197. DE VOLTAIRE.

(Paris, décembre 1742.)



Sire,

J'ai reçu votre lettre aimable,
Et vos vers fins et délicats,
Pour prix de l'énorme fatras
Dont, moi pédant, je vous accable.
C'est ainsi qu'un franc discoureur,
Croyant captiver le suffrage
De quelque esprit supérieur,
En de longs arguments s'engage.
L'homme d'esprit, par un bon mot,
Répond à tout ce verbiage,
Et le discoureur n'est qu'un sot.

Votre Humanité est plus adorable que jamais; il n'y a plus moyen de vous dire toujours Votre Majesté. Cela est bon pour des princes <139>de l'Empire, qui ne voient en vous que le roi; mais moi qui vois l'homme, et qui ai quelquefois de l'enthousiasme, j'oublie, dans mon ivresse, le monarque pour ne songer qu'à cet homme enchanteur.

Dites-moi par quel art sublime
Vous avez pu faire à la fois
Tant de progrès dans l'art des rois,
Et dans l'art charmant de la rime.
Cet art des vers est le premier,
Il faut que le monde l'avoue;
Car, des rois que ce monde loue,
L'un fut prudent, l'autre, guerrier;
Celui-ci, gai, doux et paisible,
Joignit le myrte à l'olivier,
Fut indolent et familier;
Cet autre ne fut que terrible.
J'admire leurs talents divers,
Moi qui compile leur histoire;
Mais aucun d'eux n'obtint la gloire
De faire de si jolis vers.
O mon héros! esprit fertile,
Animé de ce divin feu,
Régner et vaincre n'est qu'un jeu,
Et bien rimer est difficile.
Mais non, cet art noble et charmant
N'est pour vous qu'un délassement.
Homme universel que vous êtes!
Vous saisissez également
La lyre aimable des poëtes,
Et de Mars le foudre assommant
Tout est pour vous amusement,
Vos mains à tout sont toujours prêtes;
Vous rimez non moins aisément
Que vous avez fait vos conquêtes.

Si la reine de Hongrie et le Roi mon seigneur et maître voyaient la lettre de V. M., ils ne pourraient s'empêcher de rire, malgré le mal que vous avez fait à l'une, et le bien que vous n'avez pas fait à l'autre.<140> Votre comparaison d'une coquette, et même de quelque chose de mieux, qui a donné des faveurs un peu cuisantes, et qui se moque de ses galants dans les remèdes, est une chose aussi plaisante qu'en aient dit les César, et les Antoine, et les Octave, vos devanciers, gens à grandes actions et à bons mots.

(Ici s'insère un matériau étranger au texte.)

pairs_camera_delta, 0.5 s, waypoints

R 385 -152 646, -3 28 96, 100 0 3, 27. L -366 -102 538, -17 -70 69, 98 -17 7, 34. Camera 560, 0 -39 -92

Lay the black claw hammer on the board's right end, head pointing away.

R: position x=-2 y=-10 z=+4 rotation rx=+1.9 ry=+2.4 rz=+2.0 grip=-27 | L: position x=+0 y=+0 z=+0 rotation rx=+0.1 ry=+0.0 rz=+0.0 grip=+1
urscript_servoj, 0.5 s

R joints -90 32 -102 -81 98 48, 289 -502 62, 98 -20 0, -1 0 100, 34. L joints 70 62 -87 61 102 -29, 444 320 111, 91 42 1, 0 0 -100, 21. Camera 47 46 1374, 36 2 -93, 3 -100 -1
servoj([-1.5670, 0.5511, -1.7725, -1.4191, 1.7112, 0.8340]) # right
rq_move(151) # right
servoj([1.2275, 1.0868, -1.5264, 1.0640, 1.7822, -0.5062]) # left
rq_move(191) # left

Faites comme vous l'entendrez avec les rois; battez-les, quittez-les, querellez-vous, raccommodez-vous; mais ne soyez jamais inconstant pour les particuliers qui vous adorent.

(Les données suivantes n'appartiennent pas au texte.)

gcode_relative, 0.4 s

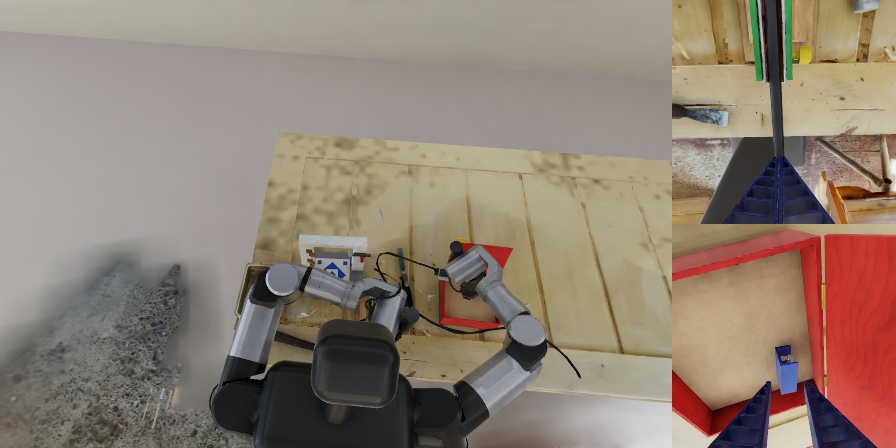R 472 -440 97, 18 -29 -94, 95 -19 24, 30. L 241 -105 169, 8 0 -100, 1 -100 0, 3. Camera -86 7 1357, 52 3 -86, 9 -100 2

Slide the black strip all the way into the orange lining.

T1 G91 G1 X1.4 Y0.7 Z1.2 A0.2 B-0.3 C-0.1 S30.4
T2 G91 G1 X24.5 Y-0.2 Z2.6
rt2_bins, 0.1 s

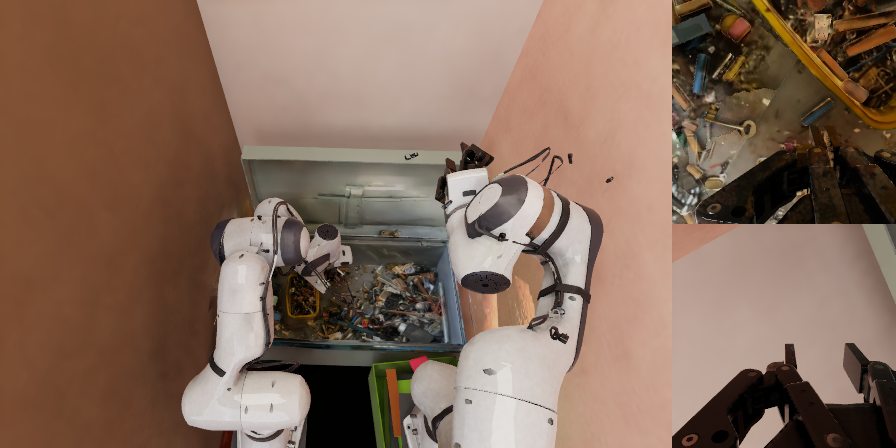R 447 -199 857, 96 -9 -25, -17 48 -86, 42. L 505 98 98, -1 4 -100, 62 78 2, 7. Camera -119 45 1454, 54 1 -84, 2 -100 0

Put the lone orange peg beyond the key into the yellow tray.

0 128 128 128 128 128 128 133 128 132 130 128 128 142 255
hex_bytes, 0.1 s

Vos faveurs étaient dangereuses
Aux rois, qui le méritent bien;
Car tous ces gens-là n'aiment rien,
Et leurs promesses sont trompeuses.
Mais moi, qui ne vous trompe pas,
Et dont l'amour toujours fidèle
Sent tout le prix de vos appas,
Moi, qui vous eusse aimé cruelle,
Je jouirai sans repentir
Des caresses et du plaisir
Que fait votre muse infidèle.

Il pleut ici de mauvais livres et de mauvais vers; mais, comme V. M. ne juge pas de tous nos guerriers par l'aventure de Linz,140-a elle ne juge pas non plus de l'esprit des Français par les Étrennes de la Saint-Jean,140-b ni par les grossièretés de l'abbé Desfontaines.

Il n'y a rien de nouveau parmi nos Sybarites de Paris. Voici le seul trait digne, je crois, d'être conté à V. M. Le cardinal de Fleury, après avoir été assez malade, s'avisa, il y a deux jours, ne sachant que faire, de dire la messe à un petit autel, au milieu d'un jardin où il gelait. M. Amelot et M. de Breteuil arrivèrent, et lui dirent qu'il jouait à se tuer : « Bon, bon, messieurs, dit-il, vous êtes des douillets. »<141> A quatre-vingt-dix ans, quel homme! Sire, vivez autant, dussiez-vous dire la messe à cet âge, et moi la servir. Je suis avec le plus profond respect, etc.


140-a Voyez t. II, p. 117 et suivantes.

140-b Lettre à MM. les auteurs des Etrennes de la Saint-Jean; Œuvres de Voltaire, édit. Beuchot, t. XXXIX, p. 369.